Linking, Equating, and Scaling: What's the Difference
When talking about student test scores, it is not uncommon to hear the words equating, linking, and scaling. Although these words play an important role in determining the score a student receives, the meaning of these words is not always clear.
Linking
Linking refers to a relationship between test scores on two different tests that are not necessarily built to have the same content or level of difficulty. When tests are purposefully built to differ in content or difficulty, linking must be conducted in order to establish a relationship between the test scores.
One common example of linking is relating ACT composite scores to SAT Critical Reading (formerly Verbal) and Math scores. Although these two assessments are both college entrance exams, they are purposefully created to be different. The SAT contains two general areas (excluding writing): Critical Reading and Math. The ACT contains four general areas (excluding writing): English, Mathematics, Reading, and Science. Although there are similarities between these two tests, they are obviously different.
So, why do we need to establish a relationship between tests when they are different? Continuing with the ACT/SAT example, one reason is that colleges and universities frequently require a certain minimum test score in order for a student to be considered for admission. If a university requires an ACT score of 22 in order for a student to be considered for admission, the university must also know the comparable SAT score in order to establish a minimum requirement for students taking only the SAT. In this example, the relationship is established by using scores from students who took both the ACT and SAT. One cautionary note is that when tests contain very different content, linking will not be adequate for all purposes.
Equating
Equating could be considered a more specific form of linking, or the strongest type of linking relationship. As discussed in a previous learning tool, equating is a process used to make test scores across different forms of the same test interchangeable. When test forms are created to be similar in content and difficulty, equating adjusts for differences in difficulty. Test forms are considered to be essentially the same, so scores on the two forms can be used interchangeably after equating has adjusted for differences in difficulty.
Scaling
Scaling is a process for transforming student raw scores (i.e., number correct) onto a different score scale. Reported scores on the SAT, which range from 400 to 1600, are scale scores rather than raw scores. What is the point of transforming these scores? The main purpose of scaling is to facilitate interpretation and understanding of test scores. Raw scores are difficult to interpret without additional information. If a student receives a raw score of 45, it is impossible to know how well the student did without knowing the total number of points and the performance of other students. Scale scores are established to provide an easy way of interpreting test scores. Once scales have been created and test users become familiar with the scale, test users can know how well an examinee did with only the information given in the scale score.

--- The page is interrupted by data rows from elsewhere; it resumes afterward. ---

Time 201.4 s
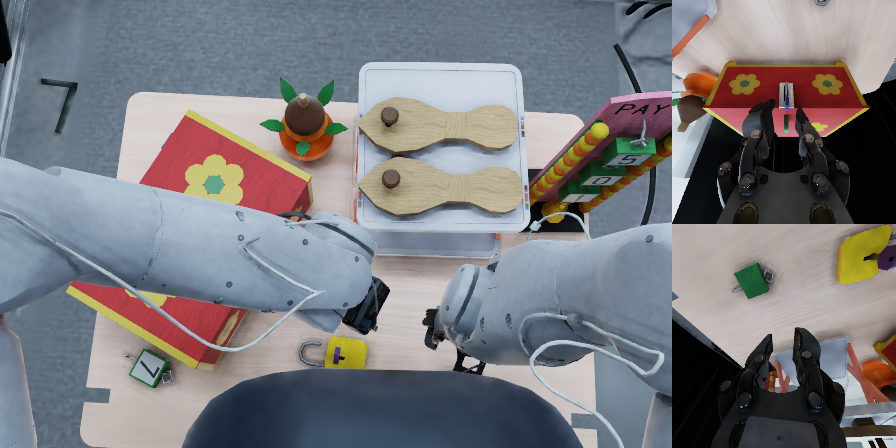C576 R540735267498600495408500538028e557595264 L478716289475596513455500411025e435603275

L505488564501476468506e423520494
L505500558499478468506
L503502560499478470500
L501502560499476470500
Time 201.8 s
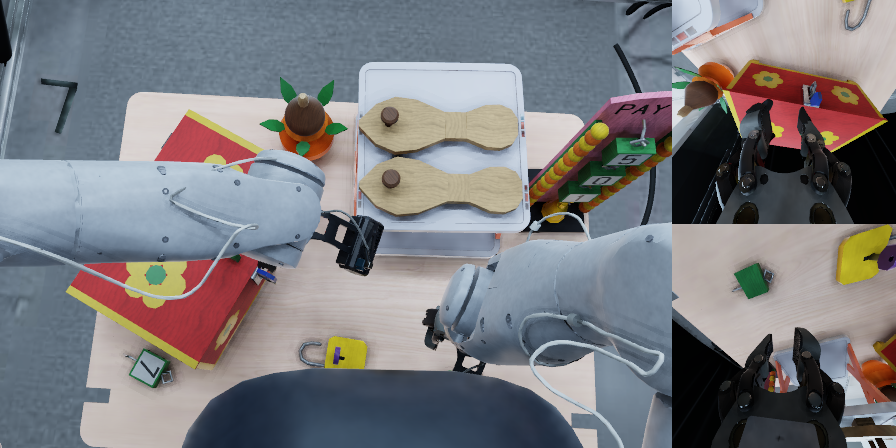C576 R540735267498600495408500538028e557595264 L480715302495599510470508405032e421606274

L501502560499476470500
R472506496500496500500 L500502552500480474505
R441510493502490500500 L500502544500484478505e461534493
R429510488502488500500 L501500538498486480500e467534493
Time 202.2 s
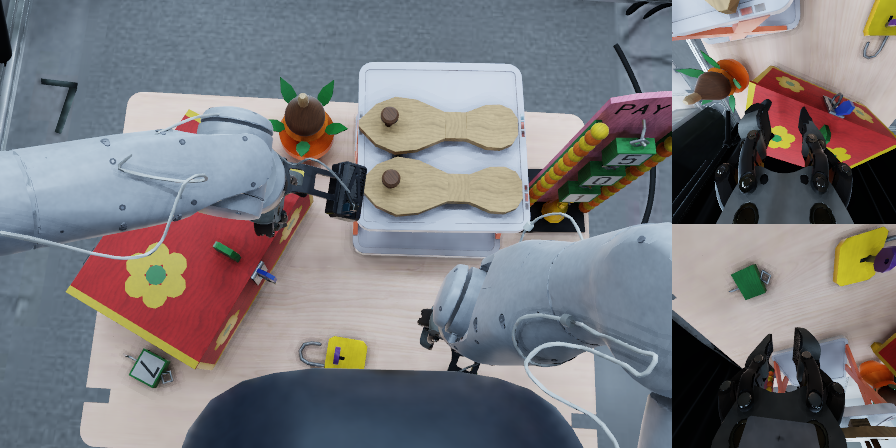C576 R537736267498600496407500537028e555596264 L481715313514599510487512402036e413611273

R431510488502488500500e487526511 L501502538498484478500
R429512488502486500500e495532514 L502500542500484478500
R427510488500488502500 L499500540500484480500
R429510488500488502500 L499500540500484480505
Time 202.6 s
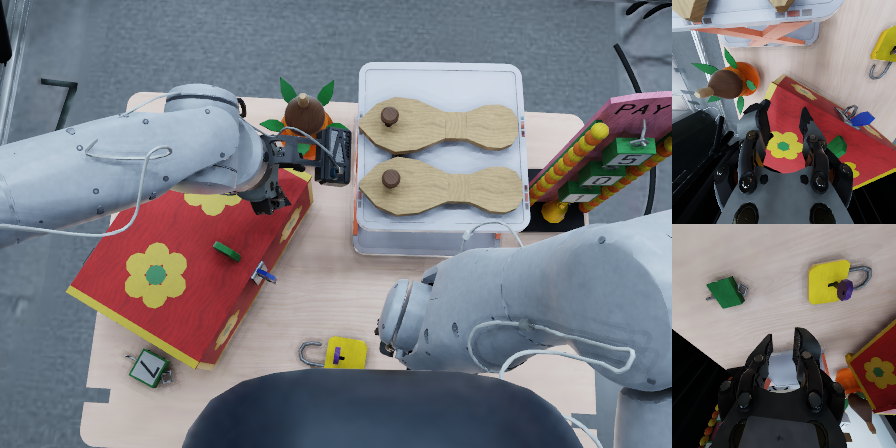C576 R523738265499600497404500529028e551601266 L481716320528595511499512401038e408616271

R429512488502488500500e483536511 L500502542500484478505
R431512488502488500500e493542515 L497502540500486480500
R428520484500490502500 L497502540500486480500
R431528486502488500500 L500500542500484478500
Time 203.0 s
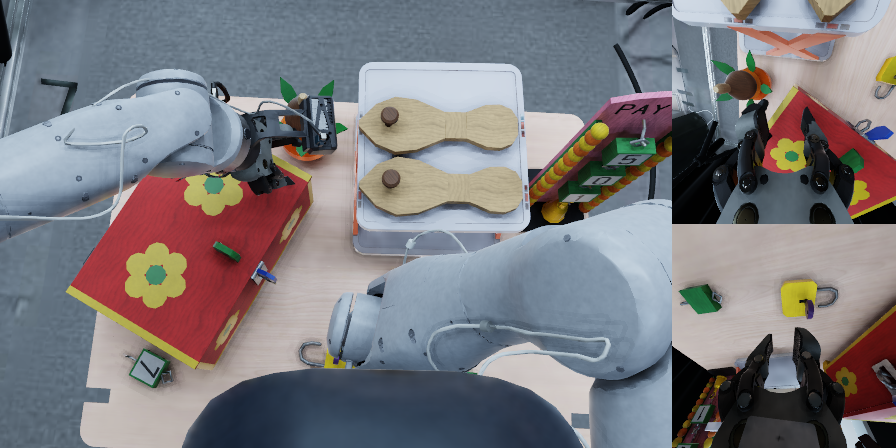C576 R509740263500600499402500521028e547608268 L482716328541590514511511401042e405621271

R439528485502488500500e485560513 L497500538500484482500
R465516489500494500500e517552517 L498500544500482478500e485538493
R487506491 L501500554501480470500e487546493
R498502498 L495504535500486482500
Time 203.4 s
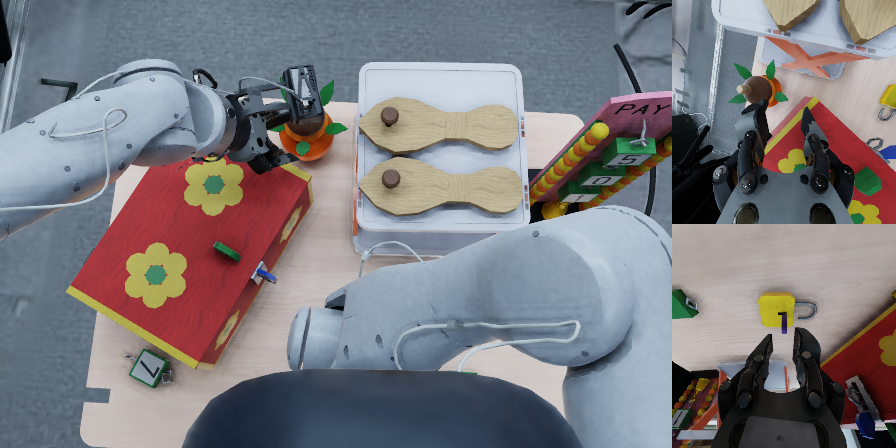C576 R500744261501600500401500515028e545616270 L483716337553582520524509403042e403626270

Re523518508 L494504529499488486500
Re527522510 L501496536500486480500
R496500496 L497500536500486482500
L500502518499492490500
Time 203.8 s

Another example of scaling is in the Item Response Theory (IRT) framework. Examinee raw scores are transformed onto a specific scale referred to as theta. On this scale, the scores of every group of examinees are scaled to have a mean of 0 and a standard deviation of 1. However, it is common for groups of examinees to differ in ability across years. If examinees in Year 2 did better on a test than in Year 1, this difference would not be evident on the theta scale. This creates the need for transforming the new theta scale onto the previous years' scale. A linear equation can be used to transform IRT parameter estimates from Year 2 to the Year 1 scale. When IRT is the underlying model for equating a test, this scaling procedure is an integral step in the overall IRT equating procedure.
Vertical Scaling or Vertical Equating
The purpose of vertical scaling or vertical equating is to place test scores from multiple levels of a test onto a single score scale. Testing programs commonly have a battery of tests that are administered to students at different grade levels. Typically, the tests measure the same constructs (e.g., geometry, algebra, numerical operations), although the levels of the tests differ to some degree in content and difficulty. For example, the content and difficulty of a 3rd grade test would be different than that of a 4th grade test, even though both tests were measuring math related constructs. When there are multiple test levels across grade levels, it is typically desirable to compare student progress from year to year. One way of doing this is by creating a single score scale across all levels of the test. Relating performance on each test level to the single score scale is referred to as vertical scaling.
So, What is the Difference, Really?
The actual procedures for conducting linking and equating are very similar. The major distinction between these two terms is conceptual in nature. Tests are linked to establish a relationship when tests have purposefully been created to be different. Tests are equated to adjust for differences in difficulty when two test forms of the same test have been built to be as similar as possible. Rather than relating scores on two tests, scaling transforms scores on one test to a different metric that is more easily interpreted and understood.